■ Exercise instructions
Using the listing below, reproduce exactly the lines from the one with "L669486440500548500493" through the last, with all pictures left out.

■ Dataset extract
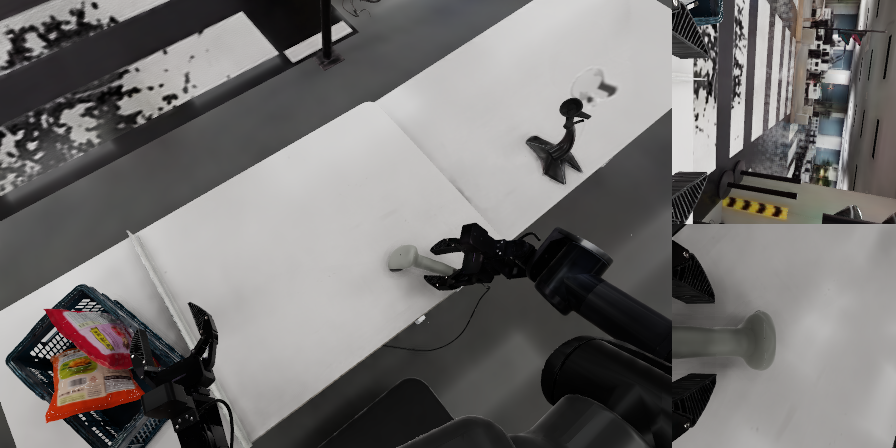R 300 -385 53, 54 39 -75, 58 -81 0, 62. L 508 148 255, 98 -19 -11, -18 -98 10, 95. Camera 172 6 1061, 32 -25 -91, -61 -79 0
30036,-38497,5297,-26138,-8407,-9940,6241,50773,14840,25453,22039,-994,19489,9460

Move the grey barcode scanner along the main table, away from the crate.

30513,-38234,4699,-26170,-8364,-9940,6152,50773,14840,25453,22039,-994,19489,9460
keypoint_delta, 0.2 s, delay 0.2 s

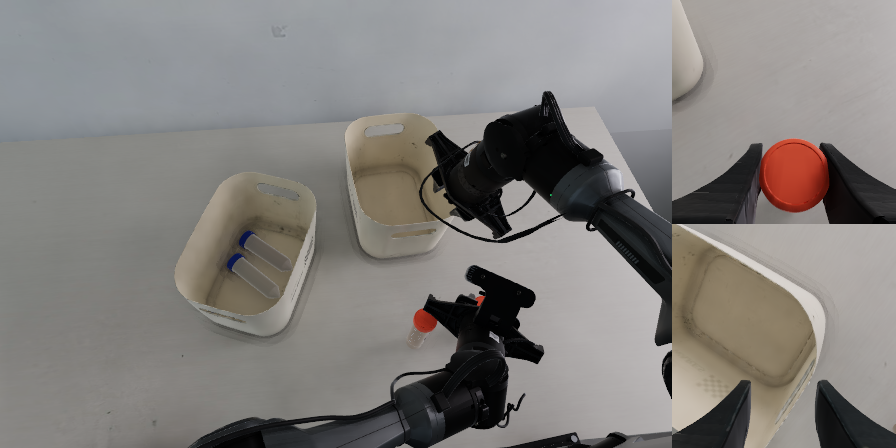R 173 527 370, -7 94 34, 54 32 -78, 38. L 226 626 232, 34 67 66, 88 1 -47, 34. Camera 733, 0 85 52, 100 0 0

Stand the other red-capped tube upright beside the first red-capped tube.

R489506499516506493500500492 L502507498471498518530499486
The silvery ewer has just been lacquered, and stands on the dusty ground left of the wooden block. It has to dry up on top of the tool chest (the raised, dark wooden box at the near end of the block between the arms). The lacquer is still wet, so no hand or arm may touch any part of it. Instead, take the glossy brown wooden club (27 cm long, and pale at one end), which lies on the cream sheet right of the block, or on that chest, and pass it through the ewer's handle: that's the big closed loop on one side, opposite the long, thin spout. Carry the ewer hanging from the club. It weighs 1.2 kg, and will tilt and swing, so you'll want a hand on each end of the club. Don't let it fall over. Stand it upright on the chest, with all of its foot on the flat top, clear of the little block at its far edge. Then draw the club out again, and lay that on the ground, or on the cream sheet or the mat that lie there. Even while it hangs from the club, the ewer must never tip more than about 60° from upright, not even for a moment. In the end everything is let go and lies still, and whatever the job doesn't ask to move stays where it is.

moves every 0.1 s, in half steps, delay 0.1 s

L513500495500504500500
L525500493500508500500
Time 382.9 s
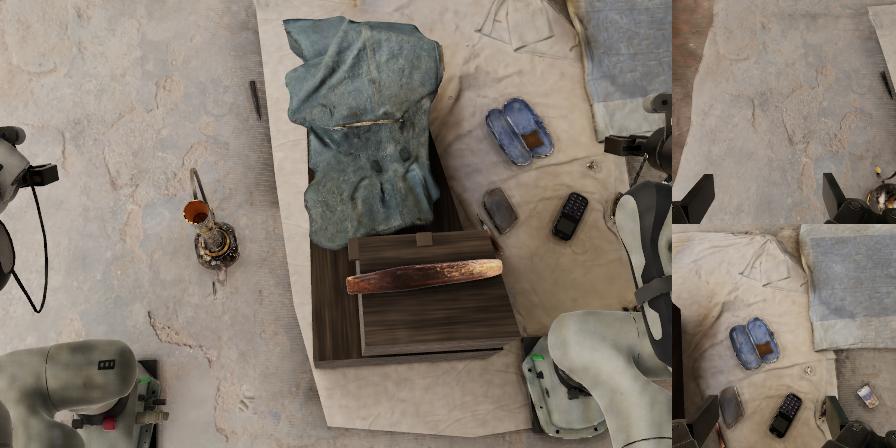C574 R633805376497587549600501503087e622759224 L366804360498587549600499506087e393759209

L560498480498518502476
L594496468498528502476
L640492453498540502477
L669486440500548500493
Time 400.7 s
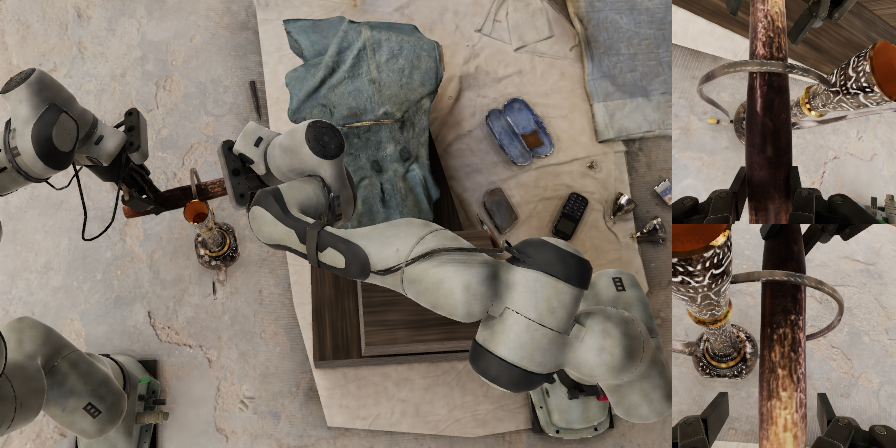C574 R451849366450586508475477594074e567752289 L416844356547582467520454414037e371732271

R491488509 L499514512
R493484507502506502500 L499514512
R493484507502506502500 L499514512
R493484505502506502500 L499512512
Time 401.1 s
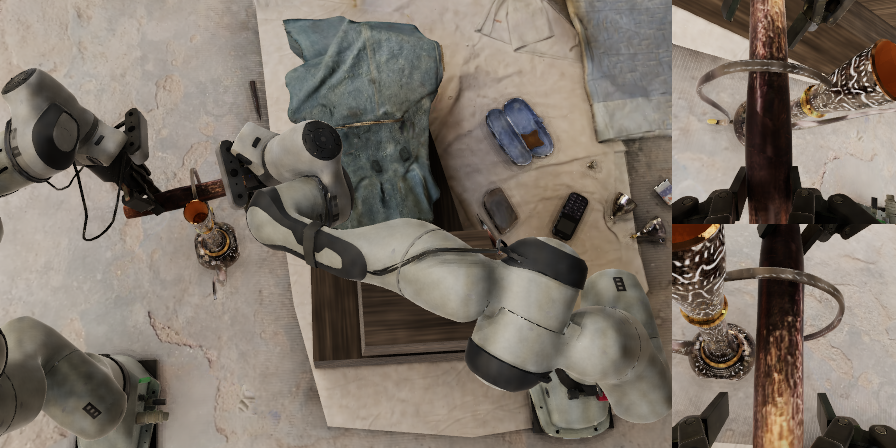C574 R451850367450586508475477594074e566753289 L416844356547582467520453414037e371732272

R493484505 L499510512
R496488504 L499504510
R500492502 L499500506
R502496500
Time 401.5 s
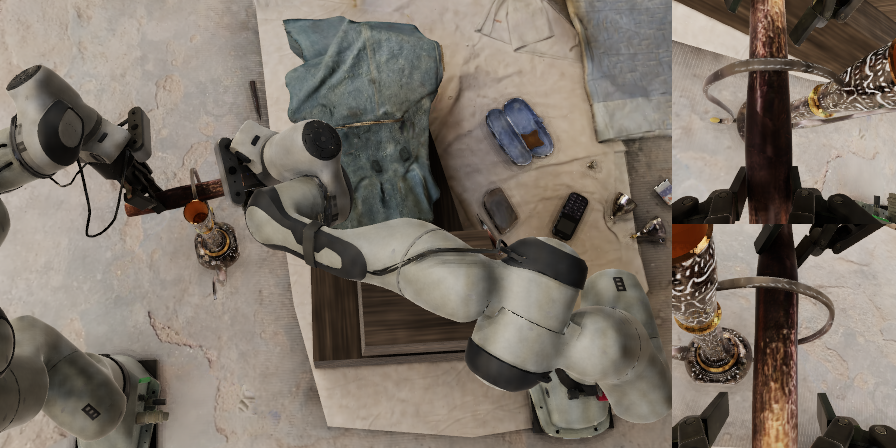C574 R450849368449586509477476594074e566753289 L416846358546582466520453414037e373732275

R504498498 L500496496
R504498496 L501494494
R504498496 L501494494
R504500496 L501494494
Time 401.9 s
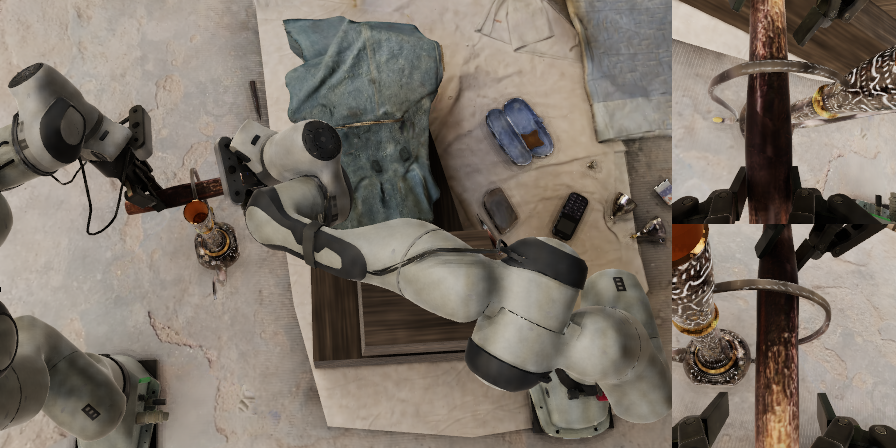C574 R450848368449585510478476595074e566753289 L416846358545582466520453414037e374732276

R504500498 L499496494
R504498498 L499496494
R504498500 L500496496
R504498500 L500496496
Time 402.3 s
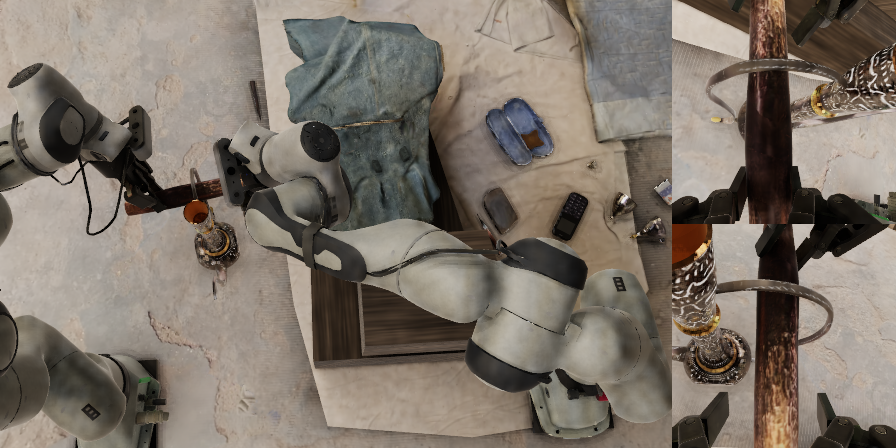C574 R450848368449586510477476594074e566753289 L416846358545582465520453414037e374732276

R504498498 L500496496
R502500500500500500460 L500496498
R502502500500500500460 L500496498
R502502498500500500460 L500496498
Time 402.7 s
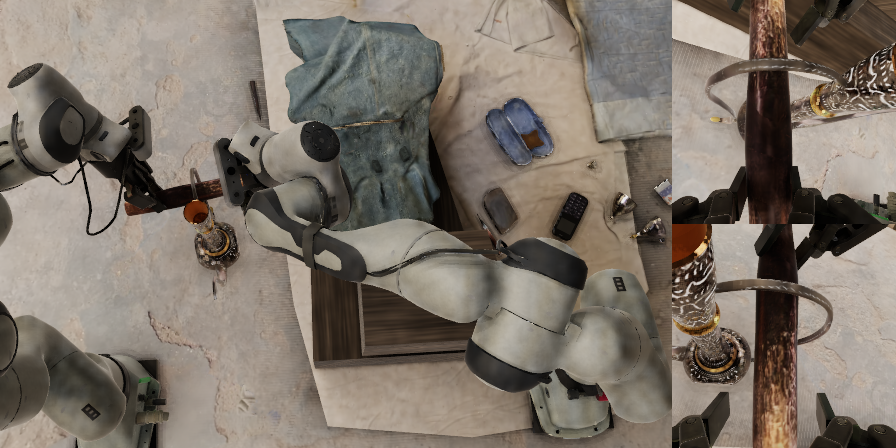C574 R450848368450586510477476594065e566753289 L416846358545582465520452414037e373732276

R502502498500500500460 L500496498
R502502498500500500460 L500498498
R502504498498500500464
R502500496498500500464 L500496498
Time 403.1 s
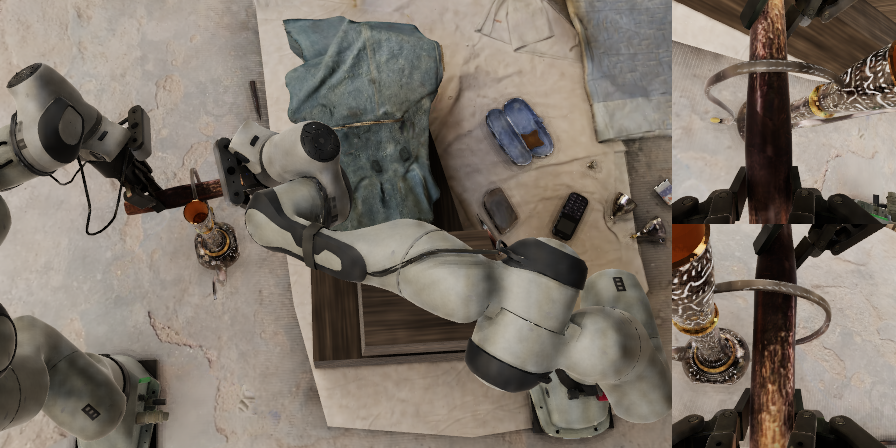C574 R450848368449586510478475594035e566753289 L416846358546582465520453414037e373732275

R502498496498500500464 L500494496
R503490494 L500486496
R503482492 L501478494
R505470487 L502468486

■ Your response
L669486440500548500493
Time 400.7 s
C574 R451849366450586508475477594074e567752289 L416844356547582467520454414037e371732271

R491488509 L499514512
R493484507502506502500 L499514512
R493484507502506502500 L499514512
R493484505502506502500 L499512512
Time 401.1 s
C574 R451850367450586508475477594074e566753289 L416844356547582467520453414037e371732272

R493484505 L499510512
R496488504 L499504510
R500492502 L499500506
R502496500
Time 401.5 s
C574 R450849368449586509477476594074e566753289 L416846358546582466520453414037e373732275

R504498498 L500496496
R504498496 L501494494
R504498496 L501494494
R504500496 L501494494
Time 401.9 s
C574 R450848368449585510478476595074e566753289 L416846358545582466520453414037e374732276

R504500498 L499496494
R504498498 L499496494
R504498500 L500496496
R504498500 L500496496
Time 402.3 s
C574 R450848368449586510477476594074e566753289 L416846358545582465520453414037e374732276

R504498498 L500496496
R502500500500500500460 L500496498
R502502500500500500460 L500496498
R502502498500500500460 L500496498
Time 402.7 s
C574 R450848368450586510477476594065e566753289 L416846358545582465520452414037e373732276

R502502498500500500460 L500496498
R502502498500500500460 L500498498
R502504498498500500464
R502500496498500500464 L500496498
Time 403.1 s
C574 R450848368449586510478475594035e566753289 L416846358546582465520453414037e373732275

R502498496498500500464 L500494496
R503490494 L500486496
R503482492 L501478494
R505470487 L502468486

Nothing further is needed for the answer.